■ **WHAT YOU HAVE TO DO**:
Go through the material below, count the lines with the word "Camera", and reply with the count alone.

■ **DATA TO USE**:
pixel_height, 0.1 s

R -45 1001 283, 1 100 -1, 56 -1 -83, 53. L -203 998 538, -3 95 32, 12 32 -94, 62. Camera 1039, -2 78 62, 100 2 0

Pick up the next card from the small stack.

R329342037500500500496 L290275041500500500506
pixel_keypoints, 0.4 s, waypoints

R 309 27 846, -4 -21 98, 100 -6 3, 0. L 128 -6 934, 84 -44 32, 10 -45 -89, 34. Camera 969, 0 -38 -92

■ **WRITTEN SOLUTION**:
2